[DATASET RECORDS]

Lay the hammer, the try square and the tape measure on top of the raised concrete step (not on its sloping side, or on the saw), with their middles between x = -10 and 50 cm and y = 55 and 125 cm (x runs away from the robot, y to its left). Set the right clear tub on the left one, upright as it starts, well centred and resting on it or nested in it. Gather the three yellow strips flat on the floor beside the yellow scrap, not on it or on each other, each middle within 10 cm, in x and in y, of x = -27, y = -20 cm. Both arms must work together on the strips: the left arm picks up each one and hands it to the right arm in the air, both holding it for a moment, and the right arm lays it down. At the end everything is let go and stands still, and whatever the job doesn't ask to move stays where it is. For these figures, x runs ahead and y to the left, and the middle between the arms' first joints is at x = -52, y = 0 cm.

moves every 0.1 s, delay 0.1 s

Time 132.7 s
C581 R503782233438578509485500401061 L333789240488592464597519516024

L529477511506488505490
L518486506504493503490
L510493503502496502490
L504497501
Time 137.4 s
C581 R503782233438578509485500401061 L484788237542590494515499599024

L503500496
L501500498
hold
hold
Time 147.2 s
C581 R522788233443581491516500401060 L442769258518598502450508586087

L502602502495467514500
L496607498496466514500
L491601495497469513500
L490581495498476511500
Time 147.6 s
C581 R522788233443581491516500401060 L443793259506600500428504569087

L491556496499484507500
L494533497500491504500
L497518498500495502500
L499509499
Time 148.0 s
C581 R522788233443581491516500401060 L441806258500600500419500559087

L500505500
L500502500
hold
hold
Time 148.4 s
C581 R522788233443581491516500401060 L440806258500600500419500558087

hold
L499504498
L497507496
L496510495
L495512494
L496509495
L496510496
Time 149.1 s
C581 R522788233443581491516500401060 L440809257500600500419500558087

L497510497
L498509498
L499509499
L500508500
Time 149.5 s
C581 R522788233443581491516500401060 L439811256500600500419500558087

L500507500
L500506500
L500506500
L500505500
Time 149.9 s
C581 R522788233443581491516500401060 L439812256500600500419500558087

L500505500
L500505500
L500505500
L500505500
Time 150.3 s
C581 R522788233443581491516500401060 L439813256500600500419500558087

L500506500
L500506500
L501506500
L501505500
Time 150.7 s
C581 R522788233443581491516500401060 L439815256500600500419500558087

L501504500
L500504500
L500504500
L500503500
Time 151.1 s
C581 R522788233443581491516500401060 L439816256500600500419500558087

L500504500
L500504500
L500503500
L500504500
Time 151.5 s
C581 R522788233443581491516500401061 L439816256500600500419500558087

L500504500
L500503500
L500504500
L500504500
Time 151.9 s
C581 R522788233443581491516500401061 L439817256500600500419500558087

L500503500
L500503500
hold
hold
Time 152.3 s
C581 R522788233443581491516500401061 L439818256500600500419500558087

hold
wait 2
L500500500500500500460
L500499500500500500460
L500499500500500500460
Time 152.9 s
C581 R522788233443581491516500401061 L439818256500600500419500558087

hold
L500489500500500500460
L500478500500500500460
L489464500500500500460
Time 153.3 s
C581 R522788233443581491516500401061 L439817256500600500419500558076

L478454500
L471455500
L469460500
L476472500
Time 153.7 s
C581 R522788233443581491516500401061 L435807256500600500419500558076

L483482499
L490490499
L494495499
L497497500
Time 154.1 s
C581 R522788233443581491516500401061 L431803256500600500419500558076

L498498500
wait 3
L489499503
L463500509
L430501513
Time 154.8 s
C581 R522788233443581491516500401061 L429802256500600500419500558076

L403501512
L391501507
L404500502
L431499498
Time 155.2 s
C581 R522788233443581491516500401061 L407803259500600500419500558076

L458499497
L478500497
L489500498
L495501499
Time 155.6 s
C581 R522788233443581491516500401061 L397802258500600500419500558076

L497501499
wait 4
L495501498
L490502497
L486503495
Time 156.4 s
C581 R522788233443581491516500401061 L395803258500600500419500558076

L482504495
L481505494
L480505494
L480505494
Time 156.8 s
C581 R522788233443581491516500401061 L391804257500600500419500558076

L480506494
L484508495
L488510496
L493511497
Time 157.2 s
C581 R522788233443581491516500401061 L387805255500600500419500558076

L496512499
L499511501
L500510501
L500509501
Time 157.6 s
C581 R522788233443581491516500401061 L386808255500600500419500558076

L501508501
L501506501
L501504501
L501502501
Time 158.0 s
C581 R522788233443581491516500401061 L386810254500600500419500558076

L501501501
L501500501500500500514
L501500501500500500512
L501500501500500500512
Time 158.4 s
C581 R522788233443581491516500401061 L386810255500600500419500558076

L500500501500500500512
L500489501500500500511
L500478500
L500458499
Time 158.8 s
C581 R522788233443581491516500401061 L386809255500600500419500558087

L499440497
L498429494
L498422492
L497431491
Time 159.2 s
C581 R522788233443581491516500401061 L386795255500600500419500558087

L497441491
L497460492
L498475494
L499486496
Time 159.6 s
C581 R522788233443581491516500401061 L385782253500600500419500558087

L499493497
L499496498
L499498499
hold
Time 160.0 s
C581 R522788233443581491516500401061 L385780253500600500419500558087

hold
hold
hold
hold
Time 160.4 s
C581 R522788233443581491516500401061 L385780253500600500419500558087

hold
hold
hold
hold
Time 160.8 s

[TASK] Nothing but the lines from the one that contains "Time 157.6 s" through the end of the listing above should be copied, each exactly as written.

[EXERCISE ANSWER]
Time 157.6 s
C581 R522788233443581491516500401061 L386808255500600500419500558076

L501508501
L501506501
L501504501
L501502501
Time 158.0 s
C581 R522788233443581491516500401061 L386810254500600500419500558076

L501501501
L501500501500500500514
L501500501500500500512
L501500501500500500512
Time 158.4 s
C581 R522788233443581491516500401061 L386810255500600500419500558076

L500500501500500500512
L500489501500500500511
L500478500
L500458499
Time 158.8 s
C581 R522788233443581491516500401061 L386809255500600500419500558087

L499440497
L498429494
L498422492
L497431491
Time 159.2 s
C581 R522788233443581491516500401061 L386795255500600500419500558087

L497441491
L497460492
L498475494
L499486496
Time 159.6 s
C581 R522788233443581491516500401061 L385782253500600500419500558087

L499493497
L499496498
L499498499
hold
Time 160.0 s
C581 R522788233443581491516500401061 L385780253500600500419500558087

hold
hold
hold
hold
Time 160.4 s
C581 R522788233443581491516500401061 L385780253500600500419500558087

hold
hold
hold
hold
Time 160.8 s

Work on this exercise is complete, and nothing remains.